BPR: This is a new REIT with the same holdings as BPY (an LLC). So you have to look at BPY for much info. Yield 6.59% with Div safety of 42. It is a holding of the gigantic Brookfield Company. This is a very complicated company. Dividend Sleuth first brought it to my attention and holds or held it if memory serves. The Brookfield Family of companies is highly regarded. BPR was formed to avoid the K-1 of BPY. They own self storage, triple net retail, premier office, multifamily, student housing, and industrials. Dividends 5 years (our very minimum) growing at the rate of 15%. BBB rated. I have never owned a Brookfield entity. We intend to look at their utility company as well. Brookfield has been compared to Berkshire, and seems to be highly rated. We bought a 1/2 supporting position. This is kind of an all in one type REIT.
With the additions of these positions we have a YOC of 4.02%, 35 holdings with dividend growth of 7.8%, 28 full positions of 10k invested and 7 positions with 5k invested.

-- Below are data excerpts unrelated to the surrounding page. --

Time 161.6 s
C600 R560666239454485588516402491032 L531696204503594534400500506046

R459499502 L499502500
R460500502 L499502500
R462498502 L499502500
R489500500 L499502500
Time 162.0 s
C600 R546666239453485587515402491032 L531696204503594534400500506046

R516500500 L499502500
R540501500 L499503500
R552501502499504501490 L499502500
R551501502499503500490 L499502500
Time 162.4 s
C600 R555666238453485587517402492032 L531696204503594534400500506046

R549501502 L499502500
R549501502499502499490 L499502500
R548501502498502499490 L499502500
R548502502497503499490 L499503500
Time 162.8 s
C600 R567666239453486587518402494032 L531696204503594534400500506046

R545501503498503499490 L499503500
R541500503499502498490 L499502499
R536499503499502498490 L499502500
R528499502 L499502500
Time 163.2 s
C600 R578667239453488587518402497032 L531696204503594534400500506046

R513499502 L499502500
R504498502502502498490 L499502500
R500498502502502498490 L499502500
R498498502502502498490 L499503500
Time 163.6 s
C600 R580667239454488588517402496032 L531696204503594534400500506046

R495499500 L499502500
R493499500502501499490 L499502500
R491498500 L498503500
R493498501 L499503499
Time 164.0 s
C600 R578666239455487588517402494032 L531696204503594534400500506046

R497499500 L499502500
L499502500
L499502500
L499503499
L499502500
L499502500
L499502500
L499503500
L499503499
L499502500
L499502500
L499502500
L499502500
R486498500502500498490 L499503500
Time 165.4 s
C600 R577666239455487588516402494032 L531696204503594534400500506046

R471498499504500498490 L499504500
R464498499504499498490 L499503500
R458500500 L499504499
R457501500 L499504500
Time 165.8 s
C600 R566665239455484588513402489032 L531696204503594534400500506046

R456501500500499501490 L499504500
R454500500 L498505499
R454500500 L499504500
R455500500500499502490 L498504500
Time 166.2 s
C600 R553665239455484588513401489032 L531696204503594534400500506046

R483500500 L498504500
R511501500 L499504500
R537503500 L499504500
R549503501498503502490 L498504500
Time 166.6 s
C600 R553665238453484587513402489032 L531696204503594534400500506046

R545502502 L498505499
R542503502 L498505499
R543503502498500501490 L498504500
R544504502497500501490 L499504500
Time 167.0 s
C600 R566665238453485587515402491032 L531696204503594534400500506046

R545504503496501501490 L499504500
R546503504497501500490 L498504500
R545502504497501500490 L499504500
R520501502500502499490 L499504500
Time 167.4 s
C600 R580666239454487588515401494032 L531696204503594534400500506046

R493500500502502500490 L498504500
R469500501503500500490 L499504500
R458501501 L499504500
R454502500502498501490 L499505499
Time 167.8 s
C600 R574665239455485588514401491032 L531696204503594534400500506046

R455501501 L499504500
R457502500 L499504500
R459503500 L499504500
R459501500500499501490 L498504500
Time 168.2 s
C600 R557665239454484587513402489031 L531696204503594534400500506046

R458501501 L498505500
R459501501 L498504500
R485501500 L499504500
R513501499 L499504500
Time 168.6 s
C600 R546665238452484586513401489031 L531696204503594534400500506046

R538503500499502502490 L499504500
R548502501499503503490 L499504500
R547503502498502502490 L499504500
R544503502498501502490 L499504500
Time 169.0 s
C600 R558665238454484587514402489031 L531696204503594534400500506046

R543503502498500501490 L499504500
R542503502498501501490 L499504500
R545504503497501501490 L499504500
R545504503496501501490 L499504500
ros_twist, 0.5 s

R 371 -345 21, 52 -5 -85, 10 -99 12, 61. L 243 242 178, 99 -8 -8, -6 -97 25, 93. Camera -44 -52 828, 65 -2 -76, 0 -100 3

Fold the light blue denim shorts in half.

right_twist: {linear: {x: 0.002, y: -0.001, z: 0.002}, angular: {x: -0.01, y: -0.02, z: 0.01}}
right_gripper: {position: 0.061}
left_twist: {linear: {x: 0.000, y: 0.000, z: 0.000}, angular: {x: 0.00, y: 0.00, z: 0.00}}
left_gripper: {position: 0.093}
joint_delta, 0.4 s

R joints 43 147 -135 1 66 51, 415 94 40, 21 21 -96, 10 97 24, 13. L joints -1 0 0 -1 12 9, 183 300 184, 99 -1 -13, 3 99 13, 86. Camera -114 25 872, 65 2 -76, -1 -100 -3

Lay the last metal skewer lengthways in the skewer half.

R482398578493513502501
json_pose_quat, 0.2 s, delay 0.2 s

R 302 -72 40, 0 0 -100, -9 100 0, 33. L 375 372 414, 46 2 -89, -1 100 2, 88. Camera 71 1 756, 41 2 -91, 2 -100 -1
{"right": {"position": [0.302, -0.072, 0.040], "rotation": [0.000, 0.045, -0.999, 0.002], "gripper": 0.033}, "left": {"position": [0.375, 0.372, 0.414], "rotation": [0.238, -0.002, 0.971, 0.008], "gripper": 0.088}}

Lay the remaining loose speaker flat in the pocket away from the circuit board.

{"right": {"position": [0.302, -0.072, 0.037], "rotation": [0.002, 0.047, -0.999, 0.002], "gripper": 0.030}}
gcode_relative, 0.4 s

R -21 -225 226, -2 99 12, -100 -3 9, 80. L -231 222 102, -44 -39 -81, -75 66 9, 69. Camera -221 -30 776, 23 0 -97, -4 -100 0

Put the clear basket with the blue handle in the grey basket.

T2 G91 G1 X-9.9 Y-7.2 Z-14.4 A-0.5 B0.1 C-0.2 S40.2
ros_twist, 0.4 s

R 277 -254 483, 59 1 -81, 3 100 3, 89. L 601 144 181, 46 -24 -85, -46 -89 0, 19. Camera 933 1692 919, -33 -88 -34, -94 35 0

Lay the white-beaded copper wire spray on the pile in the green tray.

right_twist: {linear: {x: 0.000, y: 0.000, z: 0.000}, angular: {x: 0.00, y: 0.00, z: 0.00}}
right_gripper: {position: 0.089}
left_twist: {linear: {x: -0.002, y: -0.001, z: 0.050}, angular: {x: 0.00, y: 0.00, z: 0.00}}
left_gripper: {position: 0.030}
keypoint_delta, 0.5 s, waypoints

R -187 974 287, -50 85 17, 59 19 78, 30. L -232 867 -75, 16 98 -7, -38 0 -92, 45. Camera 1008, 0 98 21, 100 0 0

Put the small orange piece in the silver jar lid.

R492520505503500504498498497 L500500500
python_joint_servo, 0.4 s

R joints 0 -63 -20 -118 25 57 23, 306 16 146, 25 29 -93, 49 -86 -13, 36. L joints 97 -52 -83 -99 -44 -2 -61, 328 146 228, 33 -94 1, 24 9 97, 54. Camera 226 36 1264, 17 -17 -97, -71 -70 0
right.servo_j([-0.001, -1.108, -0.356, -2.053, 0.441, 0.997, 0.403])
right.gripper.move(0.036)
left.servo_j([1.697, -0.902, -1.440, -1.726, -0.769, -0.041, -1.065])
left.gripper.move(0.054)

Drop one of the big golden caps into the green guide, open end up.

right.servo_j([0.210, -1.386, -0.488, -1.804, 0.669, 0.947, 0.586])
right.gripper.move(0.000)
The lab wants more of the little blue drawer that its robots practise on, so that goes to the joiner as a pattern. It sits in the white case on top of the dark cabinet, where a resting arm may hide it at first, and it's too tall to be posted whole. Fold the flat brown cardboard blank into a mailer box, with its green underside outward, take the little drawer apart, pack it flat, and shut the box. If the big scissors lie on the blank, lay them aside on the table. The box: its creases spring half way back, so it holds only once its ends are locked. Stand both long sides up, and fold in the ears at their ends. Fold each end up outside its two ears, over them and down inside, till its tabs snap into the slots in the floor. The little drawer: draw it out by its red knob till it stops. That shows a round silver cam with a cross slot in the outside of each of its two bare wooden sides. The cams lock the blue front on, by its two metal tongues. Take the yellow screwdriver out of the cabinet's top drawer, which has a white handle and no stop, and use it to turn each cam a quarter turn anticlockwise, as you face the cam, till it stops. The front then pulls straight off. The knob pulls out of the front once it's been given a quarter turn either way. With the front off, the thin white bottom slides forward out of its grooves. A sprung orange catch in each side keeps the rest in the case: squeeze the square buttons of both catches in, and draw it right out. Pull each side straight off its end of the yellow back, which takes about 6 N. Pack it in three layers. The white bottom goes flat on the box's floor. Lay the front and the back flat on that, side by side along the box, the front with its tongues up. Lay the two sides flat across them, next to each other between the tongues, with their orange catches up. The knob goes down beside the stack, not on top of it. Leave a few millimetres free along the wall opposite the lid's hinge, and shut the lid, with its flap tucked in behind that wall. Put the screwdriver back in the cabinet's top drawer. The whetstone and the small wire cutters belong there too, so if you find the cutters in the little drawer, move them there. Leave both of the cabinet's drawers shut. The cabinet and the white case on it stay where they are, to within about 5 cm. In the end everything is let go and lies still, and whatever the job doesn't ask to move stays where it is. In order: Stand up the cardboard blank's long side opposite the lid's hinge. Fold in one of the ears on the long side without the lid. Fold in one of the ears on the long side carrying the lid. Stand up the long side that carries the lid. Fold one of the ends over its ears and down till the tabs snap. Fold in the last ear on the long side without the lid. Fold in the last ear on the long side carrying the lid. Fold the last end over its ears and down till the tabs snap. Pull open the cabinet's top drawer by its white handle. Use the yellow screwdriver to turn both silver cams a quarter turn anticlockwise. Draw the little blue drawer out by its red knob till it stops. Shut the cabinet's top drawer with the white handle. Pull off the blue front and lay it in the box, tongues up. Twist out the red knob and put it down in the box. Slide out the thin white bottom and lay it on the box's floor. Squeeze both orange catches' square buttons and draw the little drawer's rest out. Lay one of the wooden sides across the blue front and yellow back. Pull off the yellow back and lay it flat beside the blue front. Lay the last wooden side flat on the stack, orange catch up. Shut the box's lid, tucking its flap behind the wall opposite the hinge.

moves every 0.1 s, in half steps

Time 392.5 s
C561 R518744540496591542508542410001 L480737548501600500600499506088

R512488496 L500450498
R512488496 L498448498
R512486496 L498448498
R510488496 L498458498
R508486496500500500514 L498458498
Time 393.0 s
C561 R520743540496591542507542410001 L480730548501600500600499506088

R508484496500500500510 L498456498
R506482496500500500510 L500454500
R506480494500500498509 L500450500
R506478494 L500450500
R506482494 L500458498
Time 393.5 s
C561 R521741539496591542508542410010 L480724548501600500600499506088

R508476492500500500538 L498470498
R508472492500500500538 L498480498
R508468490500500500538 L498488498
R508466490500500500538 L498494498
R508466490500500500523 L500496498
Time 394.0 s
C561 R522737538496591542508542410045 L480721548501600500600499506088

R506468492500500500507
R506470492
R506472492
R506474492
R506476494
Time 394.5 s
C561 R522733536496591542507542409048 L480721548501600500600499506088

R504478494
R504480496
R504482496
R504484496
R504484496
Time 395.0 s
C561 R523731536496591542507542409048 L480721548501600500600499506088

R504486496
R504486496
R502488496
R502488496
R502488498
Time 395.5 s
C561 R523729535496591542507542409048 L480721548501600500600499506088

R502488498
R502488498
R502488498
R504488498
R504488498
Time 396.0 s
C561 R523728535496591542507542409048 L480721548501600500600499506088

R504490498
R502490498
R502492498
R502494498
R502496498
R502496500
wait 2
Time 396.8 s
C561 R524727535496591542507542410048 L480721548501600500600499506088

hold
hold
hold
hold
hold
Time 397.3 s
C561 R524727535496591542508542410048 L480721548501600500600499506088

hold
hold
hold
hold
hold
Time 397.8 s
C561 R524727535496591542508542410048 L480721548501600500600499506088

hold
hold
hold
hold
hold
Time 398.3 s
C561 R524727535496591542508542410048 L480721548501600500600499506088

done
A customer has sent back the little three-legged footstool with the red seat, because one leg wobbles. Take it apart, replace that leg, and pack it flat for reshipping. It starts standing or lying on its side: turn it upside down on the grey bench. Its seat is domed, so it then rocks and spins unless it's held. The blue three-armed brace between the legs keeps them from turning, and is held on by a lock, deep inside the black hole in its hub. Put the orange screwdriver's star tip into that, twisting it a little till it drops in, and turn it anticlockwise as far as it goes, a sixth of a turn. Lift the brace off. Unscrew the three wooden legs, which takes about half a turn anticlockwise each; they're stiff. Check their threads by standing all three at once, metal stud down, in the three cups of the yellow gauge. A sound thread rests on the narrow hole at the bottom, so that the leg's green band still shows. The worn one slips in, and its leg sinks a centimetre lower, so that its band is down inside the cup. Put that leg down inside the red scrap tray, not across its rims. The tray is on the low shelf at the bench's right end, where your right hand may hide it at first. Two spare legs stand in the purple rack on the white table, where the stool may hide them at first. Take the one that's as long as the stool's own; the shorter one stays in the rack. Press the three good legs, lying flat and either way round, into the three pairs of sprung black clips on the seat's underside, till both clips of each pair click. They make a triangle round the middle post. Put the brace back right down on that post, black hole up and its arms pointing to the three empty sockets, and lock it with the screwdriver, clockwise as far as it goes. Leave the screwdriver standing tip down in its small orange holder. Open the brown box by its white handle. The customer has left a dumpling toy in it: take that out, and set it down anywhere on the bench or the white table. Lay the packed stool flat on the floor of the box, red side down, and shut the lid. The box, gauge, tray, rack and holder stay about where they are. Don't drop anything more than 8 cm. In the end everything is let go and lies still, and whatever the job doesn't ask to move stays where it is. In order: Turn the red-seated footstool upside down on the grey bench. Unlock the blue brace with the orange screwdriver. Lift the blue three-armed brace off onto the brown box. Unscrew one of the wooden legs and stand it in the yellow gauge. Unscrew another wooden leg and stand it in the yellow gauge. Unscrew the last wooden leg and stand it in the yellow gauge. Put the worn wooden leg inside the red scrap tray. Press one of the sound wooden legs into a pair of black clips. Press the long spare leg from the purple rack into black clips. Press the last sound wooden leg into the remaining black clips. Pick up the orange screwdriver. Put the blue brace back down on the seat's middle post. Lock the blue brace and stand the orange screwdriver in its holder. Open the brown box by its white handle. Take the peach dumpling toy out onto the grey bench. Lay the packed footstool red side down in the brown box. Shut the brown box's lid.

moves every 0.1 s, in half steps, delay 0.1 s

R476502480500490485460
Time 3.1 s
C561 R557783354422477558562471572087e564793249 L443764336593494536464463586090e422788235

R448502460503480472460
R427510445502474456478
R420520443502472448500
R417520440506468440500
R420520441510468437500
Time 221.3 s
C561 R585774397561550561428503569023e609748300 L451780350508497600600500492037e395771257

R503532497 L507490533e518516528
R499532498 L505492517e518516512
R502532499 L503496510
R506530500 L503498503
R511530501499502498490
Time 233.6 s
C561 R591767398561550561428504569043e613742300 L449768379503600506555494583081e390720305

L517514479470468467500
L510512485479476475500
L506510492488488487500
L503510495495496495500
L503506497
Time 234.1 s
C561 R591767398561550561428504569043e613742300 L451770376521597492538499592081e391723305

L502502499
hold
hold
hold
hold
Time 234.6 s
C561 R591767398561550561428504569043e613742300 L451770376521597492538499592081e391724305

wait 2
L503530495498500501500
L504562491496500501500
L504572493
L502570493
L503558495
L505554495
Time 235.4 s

Ten sectors represented, Consumer Staples = 16% / Utilities 15%/ Health care= 16%/ Real Estate =15% Energy=10%. Financial 9%/ Communications 7%/ Consumer Discretionary= 6%. Industrials+65/ Info tech 4%. I would like to have one in materials, thinking APD, and no more than 10-11% in finance. Next time we will look at two more regional banks that are Dividend Champs, as I recall. Income $12,873. We have gained 2.8% or $8,763. Beta:.73. We are on track. Can we keep it up? Any suggestions are welcomed. We are combing the CCC list and using my general knowledge of the universe of stocks along with the screener at SSD. This task would be ten times harder without SSD in my opinion! We have found some great companies at fair prices with good financial strength and some higher yielding positions that are perhaps not as strong but we have kept to 1% of the portfolio to protect our capital along with strong diversification. We meet Thursday and will have some more picks soon I assume.
Disclosure: I am/we are long sevearl of these stocks.
Additional disclosure: See my bio for a fairly updated list of stocks owned. Please do your own due diligence.